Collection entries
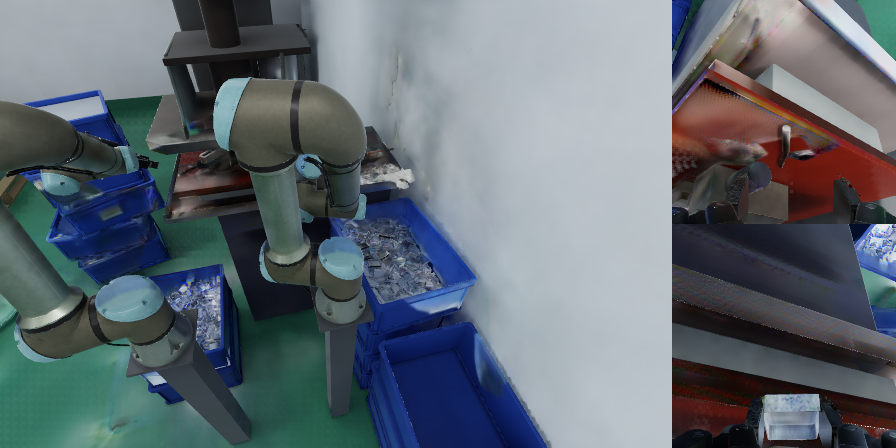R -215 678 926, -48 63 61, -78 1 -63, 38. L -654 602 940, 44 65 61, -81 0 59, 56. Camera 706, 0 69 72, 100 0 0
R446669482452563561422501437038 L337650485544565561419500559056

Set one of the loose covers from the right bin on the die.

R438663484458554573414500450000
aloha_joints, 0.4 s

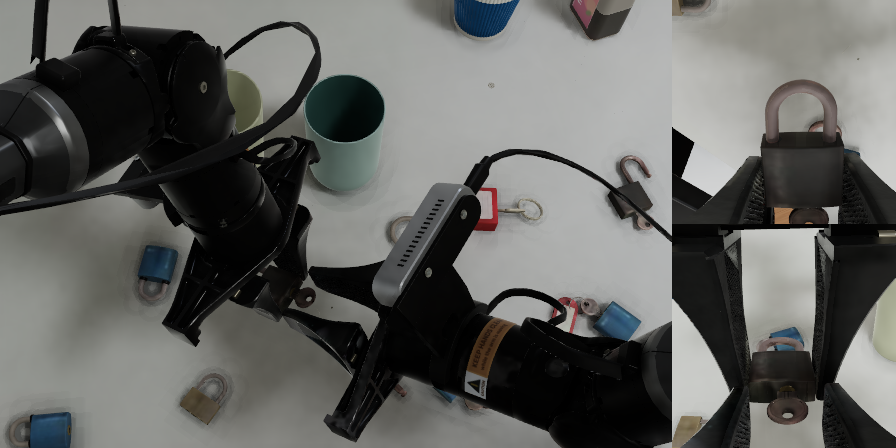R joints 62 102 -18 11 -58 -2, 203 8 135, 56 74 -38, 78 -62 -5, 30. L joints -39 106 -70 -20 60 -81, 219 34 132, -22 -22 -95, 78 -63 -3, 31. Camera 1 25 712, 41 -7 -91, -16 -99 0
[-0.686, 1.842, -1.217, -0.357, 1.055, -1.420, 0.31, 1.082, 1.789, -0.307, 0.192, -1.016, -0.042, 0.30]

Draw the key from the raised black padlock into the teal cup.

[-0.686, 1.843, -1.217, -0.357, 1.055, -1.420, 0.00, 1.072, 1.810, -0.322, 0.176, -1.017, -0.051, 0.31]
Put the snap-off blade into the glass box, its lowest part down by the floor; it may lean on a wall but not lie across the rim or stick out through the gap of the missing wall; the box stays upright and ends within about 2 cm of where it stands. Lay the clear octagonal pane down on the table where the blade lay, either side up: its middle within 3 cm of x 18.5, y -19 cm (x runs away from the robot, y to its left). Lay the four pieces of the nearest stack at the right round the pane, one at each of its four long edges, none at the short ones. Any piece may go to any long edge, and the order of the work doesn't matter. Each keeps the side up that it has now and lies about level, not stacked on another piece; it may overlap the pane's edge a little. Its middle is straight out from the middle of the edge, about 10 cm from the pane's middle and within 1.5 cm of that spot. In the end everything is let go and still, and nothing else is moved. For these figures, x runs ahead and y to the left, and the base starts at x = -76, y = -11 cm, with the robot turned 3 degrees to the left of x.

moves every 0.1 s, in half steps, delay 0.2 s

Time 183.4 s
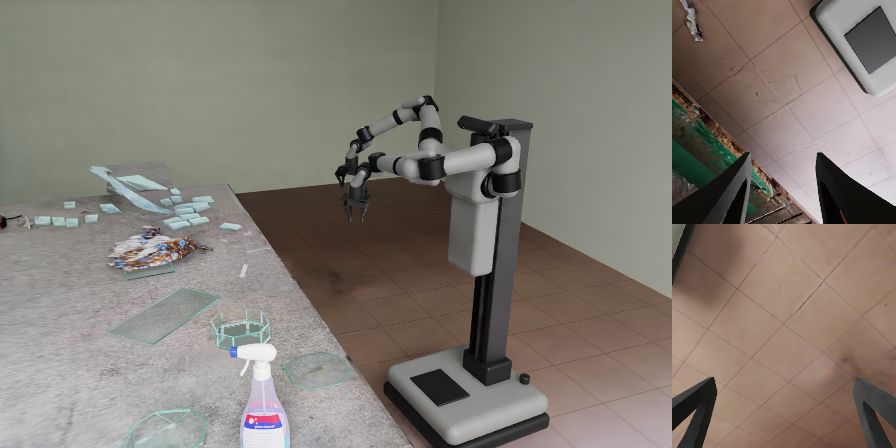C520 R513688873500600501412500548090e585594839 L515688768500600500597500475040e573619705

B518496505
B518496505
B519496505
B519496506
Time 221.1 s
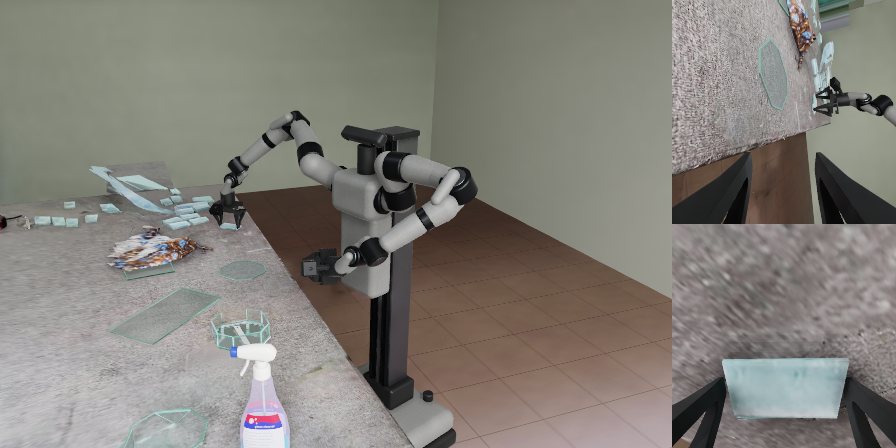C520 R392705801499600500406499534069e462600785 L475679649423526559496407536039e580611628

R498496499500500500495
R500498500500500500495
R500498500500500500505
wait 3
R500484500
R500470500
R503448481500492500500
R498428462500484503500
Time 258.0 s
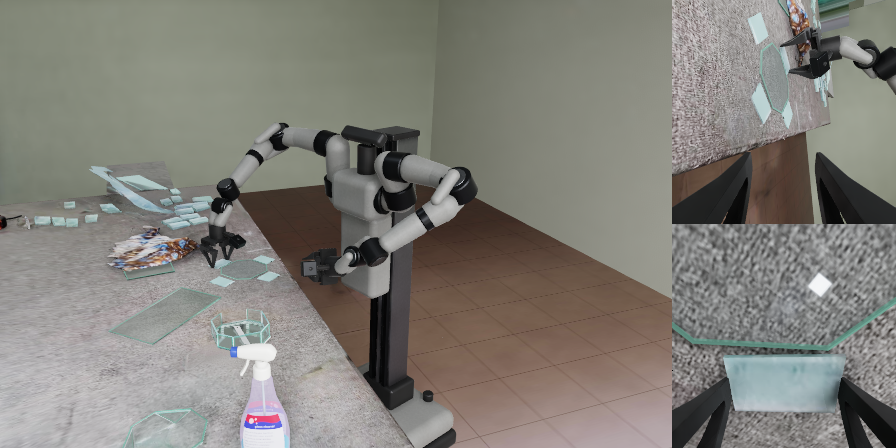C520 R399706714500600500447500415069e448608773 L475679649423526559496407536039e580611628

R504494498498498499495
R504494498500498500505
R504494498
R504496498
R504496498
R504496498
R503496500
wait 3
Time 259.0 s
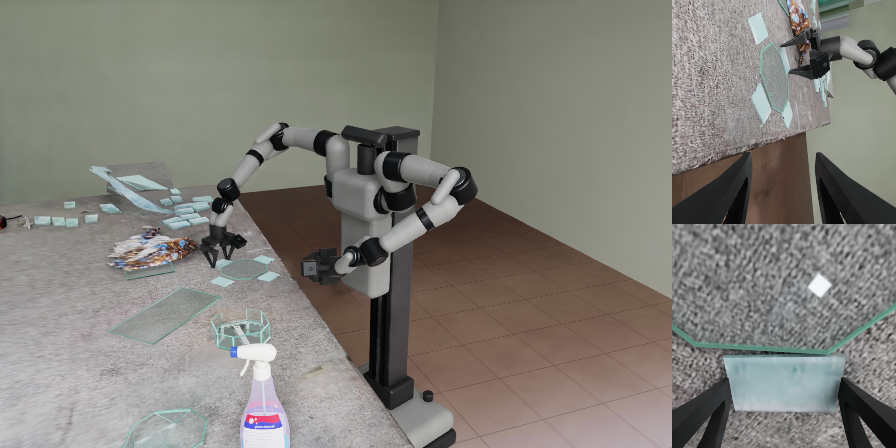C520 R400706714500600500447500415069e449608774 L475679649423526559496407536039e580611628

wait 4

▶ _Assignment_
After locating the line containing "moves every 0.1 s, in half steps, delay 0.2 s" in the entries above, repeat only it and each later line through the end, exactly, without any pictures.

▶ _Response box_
moves every 0.1 s, in half steps, delay 0.2 s

Time 183.4 s
C520 R513688873500600501412500548090e585594839 L515688768500600500597500475040e573619705

B518496505
B518496505
B519496505
B519496506
Time 221.1 s
C520 R392705801499600500406499534069e462600785 L475679649423526559496407536039e580611628

R498496499500500500495
R500498500500500500495
R500498500500500500505
wait 3
R500484500
R500470500
R503448481500492500500
R498428462500484503500
Time 258.0 s
C520 R399706714500600500447500415069e448608773 L475679649423526559496407536039e580611628

R504494498498498499495
R504494498500498500505
R504494498
R504496498
R504496498
R504496498
R503496500
wait 3
Time 259.0 s
C520 R400706714500600500447500415069e449608774 L475679649423526559496407536039e580611628

wait 4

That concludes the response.